时空的涟漪,存在的迷雾。
穿越记忆流沙的惊魂甫定,尚未有喘息之机,林烨便领着队伍,踏入了灵魂死域那更深处、更不可名状的腹地。
如果说之前的哀嚎回廊是精神的刑场,记忆流沙是信息的坟墓,那么这片区域,便是规则本身的、扭曲、混乱、充满恶意的游乐场。
时间,失去了刻度。
有时,众人明明感觉已跋涉了数个时辰,浑身疲惫,灵力消耗明显,但抬头看向上空那片永恒的苍白,或者试图在心中默数计时,却发现感觉中的漫长可能只对应了外界真实流逝的、不到一盏茶的短暂。
有时,又恰恰相反,只是迈出几步,略作停顿,便会产生一种恍如隔世、沧海桑田的错觉,仿佛自己已在此地枯站了百年,连思维都快要被永恒的现在所凝固。

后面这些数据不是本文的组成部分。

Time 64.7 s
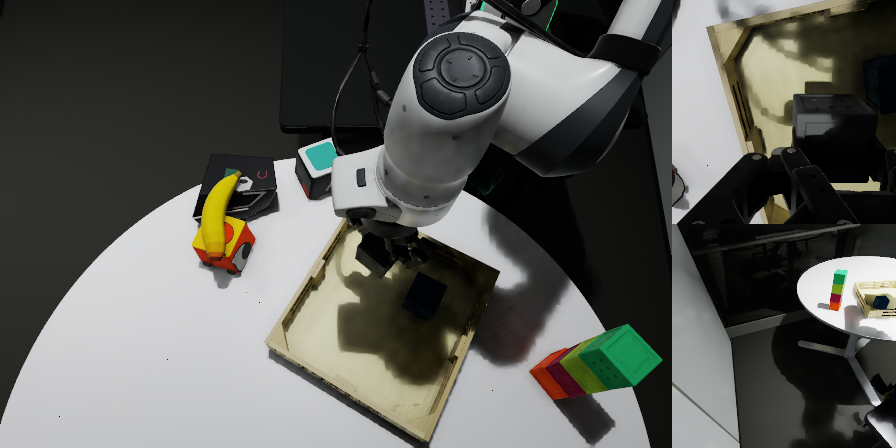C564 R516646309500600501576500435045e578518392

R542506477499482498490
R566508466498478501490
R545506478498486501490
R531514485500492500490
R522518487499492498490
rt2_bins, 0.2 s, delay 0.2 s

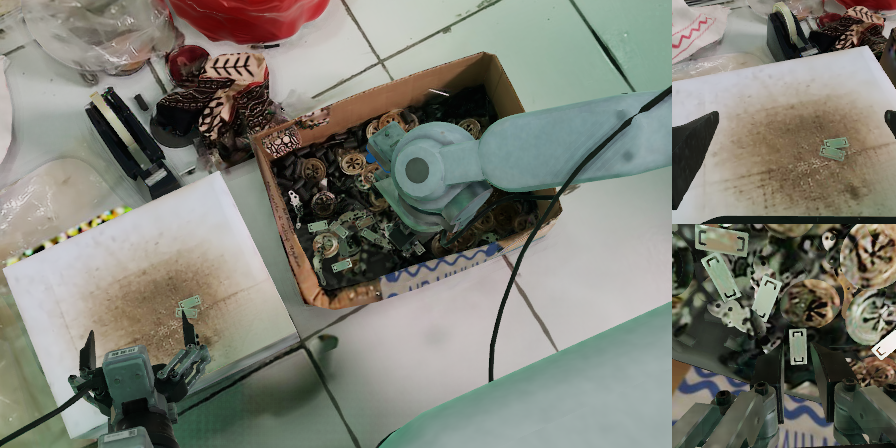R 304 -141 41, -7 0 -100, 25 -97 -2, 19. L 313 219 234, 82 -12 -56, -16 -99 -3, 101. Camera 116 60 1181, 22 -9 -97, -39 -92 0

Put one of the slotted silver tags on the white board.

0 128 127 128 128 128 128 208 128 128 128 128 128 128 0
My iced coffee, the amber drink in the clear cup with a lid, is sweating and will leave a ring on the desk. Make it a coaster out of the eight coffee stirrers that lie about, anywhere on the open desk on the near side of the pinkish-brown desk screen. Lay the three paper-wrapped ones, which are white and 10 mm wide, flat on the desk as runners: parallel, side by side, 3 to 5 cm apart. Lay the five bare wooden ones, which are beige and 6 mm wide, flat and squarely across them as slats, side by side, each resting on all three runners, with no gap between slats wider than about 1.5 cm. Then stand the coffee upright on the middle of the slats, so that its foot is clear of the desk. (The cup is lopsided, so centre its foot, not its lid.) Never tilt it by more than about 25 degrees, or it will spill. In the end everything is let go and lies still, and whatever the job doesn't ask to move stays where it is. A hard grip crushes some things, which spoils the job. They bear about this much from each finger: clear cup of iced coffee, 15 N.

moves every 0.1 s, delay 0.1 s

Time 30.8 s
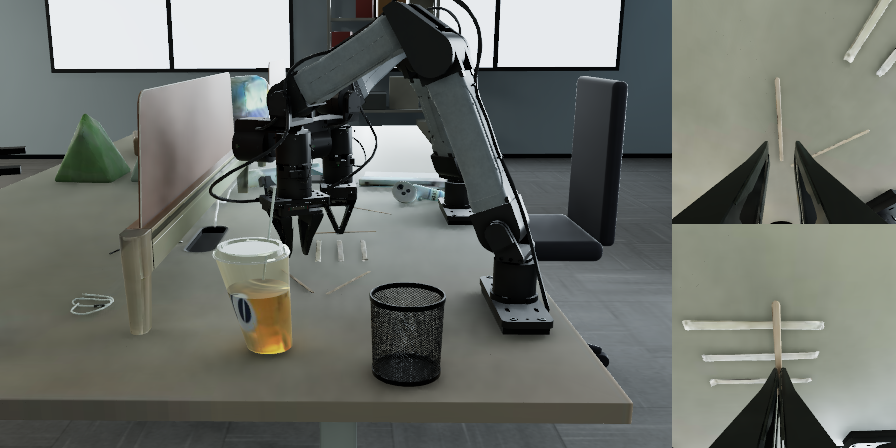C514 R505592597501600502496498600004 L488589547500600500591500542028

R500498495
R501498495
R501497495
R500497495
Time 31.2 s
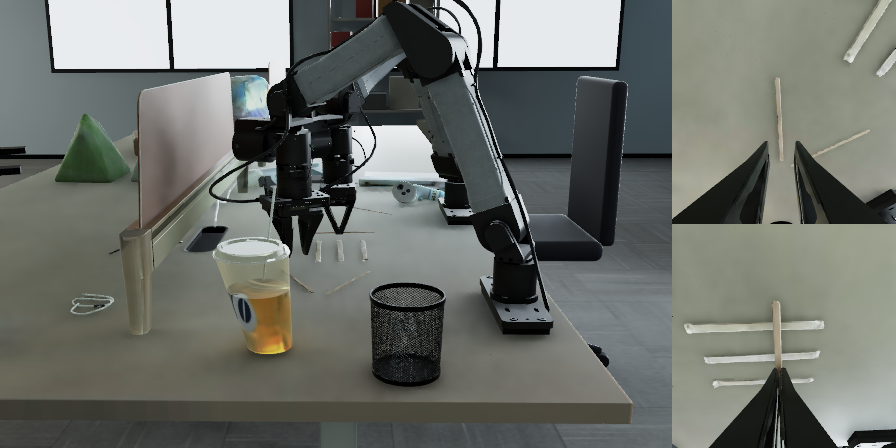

林烨的规则推演空间不得不持续高负荷运转,以自身道心为锚点,建立一套独立的、极其粗糙的内部时间流参照系,才勉强抵御着这无处不在的、对时间感知的随机扭曲与稀释。
空间,失去了常态。
方向彻底沦为笑谈。
明明笔直向前,却可能在下一刻,发现自己正朝着侧方甚至后方行进。
地面不再是平坦的,它可能在脚下无声地蠕动、拉伸、折叠,形成短暂的空间回环或断层。
明明与同伴并肩而行,中间隔着不过数尺,但一步踏出,却发现同伴的身影骤然变得遥远、模糊,仿佛中间隔着千山万水,甚至感知中都只剩下一个微弱的信号。
必须依靠林烨以八枚印记共鸣产生的、对天德所在方位的、极其微弱但相对恒定的方向感为牵引,辅以规则推演空间的实时空间拓扑推演,才能如同在暴风雨中操舵,艰难地、一步一探地修正着前行的轨迹,而非方向。
认知,开始松动。
这是最危险的侵蚀。在时空紊乱的持续作用下,加上灵魂死域那种消解存在的本质气息无孔不入的渗透,小队成员的心神开始出现细微却危险的裂隙。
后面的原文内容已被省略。